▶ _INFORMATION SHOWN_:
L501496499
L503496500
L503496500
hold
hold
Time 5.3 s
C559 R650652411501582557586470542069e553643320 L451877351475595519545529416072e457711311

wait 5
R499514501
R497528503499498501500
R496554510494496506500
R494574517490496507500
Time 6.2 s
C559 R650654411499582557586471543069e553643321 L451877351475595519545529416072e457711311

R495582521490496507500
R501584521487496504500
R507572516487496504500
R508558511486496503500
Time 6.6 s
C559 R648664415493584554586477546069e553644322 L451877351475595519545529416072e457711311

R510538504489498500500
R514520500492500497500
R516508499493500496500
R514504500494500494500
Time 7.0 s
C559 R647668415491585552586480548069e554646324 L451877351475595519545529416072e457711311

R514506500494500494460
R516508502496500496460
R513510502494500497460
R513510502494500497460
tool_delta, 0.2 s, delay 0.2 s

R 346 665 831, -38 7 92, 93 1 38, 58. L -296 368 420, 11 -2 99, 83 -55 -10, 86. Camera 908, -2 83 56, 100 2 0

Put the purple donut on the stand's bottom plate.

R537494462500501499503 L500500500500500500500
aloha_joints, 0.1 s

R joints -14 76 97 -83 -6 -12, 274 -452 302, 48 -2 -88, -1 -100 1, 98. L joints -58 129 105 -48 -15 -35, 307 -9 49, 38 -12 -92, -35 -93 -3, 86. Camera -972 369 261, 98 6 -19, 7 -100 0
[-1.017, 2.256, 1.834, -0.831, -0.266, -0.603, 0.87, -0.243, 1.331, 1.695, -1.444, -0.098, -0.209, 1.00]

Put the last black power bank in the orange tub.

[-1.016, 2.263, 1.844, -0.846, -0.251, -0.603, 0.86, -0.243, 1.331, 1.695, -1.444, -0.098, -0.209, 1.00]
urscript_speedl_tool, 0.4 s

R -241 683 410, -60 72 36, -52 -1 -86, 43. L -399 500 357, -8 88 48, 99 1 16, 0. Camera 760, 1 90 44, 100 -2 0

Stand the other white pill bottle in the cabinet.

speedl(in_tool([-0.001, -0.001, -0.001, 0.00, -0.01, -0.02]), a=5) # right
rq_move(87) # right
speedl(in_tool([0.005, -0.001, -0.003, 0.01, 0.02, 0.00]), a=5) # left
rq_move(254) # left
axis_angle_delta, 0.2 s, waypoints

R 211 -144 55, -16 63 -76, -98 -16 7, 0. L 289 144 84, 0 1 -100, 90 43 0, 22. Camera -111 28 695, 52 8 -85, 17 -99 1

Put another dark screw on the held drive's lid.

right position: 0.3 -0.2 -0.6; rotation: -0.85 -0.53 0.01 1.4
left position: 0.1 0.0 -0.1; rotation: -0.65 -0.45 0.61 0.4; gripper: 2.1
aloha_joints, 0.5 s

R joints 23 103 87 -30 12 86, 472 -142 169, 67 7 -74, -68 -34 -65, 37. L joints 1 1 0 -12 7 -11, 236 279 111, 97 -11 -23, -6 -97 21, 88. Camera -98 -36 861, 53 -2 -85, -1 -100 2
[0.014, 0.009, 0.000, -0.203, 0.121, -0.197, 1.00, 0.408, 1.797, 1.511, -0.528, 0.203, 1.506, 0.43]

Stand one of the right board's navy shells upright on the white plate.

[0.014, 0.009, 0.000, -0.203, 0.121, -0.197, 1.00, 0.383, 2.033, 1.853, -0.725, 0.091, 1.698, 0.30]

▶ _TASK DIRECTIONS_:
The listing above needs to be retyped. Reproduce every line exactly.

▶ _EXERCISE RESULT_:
L501496499
L503496500
L503496500
hold
hold
Time 5.3 s
C559 R650652411501582557586470542069e553643320 L451877351475595519545529416072e457711311

wait 5
R499514501
R497528503499498501500
R496554510494496506500
R494574517490496507500
Time 6.2 s
C559 R650654411499582557586471543069e553643321 L451877351475595519545529416072e457711311

R495582521490496507500
R501584521487496504500
R507572516487496504500
R508558511486496503500
Time 6.6 s
C559 R648664415493584554586477546069e553644322 L451877351475595519545529416072e457711311

R510538504489498500500
R514520500492500497500
R516508499493500496500
R514504500494500494500
Time 7.0 s
C559 R647668415491585552586480548069e554646324 L451877351475595519545529416072e457711311

R514506500494500494460
R516508502496500496460
R513510502494500497460
R513510502494500497460
tool_delta, 0.2 s, delay 0.2 s

R 346 665 831, -38 7 92, 93 1 38, 58. L -296 368 420, 11 -2 99, 83 -55 -10, 86. Camera 908, -2 83 56, 100 2 0

Put the purple donut on the stand's bottom plate.

R537494462500501499503 L500500500500500500500
aloha_joints, 0.1 s

R joints -14 76 97 -83 -6 -12, 274 -452 302, 48 -2 -88, -1 -100 1, 98. L joints -58 129 105 -48 -15 -35, 307 -9 49, 38 -12 -92, -35 -93 -3, 86. Camera -972 369 261, 98 6 -19, 7 -100 0
[-1.017, 2.256, 1.834, -0.831, -0.266, -0.603, 0.87, -0.243, 1.331, 1.695, -1.444, -0.098, -0.209, 1.00]

Put the last black power bank in the orange tub.

[-1.016, 2.263, 1.844, -0.846, -0.251, -0.603, 0.86, -0.243, 1.331, 1.695, -1.444, -0.098, -0.209, 1.00]
urscript_speedl_tool, 0.4 s

R -241 683 410, -60 72 36, -52 -1 -86, 43. L -399 500 357, -8 88 48, 99 1 16, 0. Camera 760, 1 90 44, 100 -2 0

Stand the other white pill bottle in the cabinet.

speedl(in_tool([-0.001, -0.001, -0.001, 0.00, -0.01, -0.02]), a=5) # right
rq_move(87) # right
speedl(in_tool([0.005, -0.001, -0.003, 0.01, 0.02, 0.00]), a=5) # left
rq_move(254) # left
axis_angle_delta, 0.2 s, waypoints

R 211 -144 55, -16 63 -76, -98 -16 7, 0. L 289 144 84, 0 1 -100, 90 43 0, 22. Camera -111 28 695, 52 8 -85, 17 -99 1

Put another dark screw on the held drive's lid.

right position: 0.3 -0.2 -0.6; rotation: -0.85 -0.53 0.01 1.4
left position: 0.1 0.0 -0.1; rotation: -0.65 -0.45 0.61 0.4; gripper: 2.1
aloha_joints, 0.5 s

R joints 23 103 87 -30 12 86, 472 -142 169, 67 7 -74, -68 -34 -65, 37. L joints 1 1 0 -12 7 -11, 236 279 111, 97 -11 -23, -6 -97 21, 88. Camera -98 -36 861, 53 -2 -85, -1 -100 2
[0.014, 0.009, 0.000, -0.203, 0.121, -0.197, 1.00, 0.408, 1.797, 1.511, -0.528, 0.203, 1.506, 0.43]

Stand one of the right board's navy shells upright on the white plate.

[0.014, 0.009, 0.000, -0.203, 0.121, -0.197, 1.00, 0.383, 2.033, 1.853, -0.725, 0.091, 1.698, 0.30]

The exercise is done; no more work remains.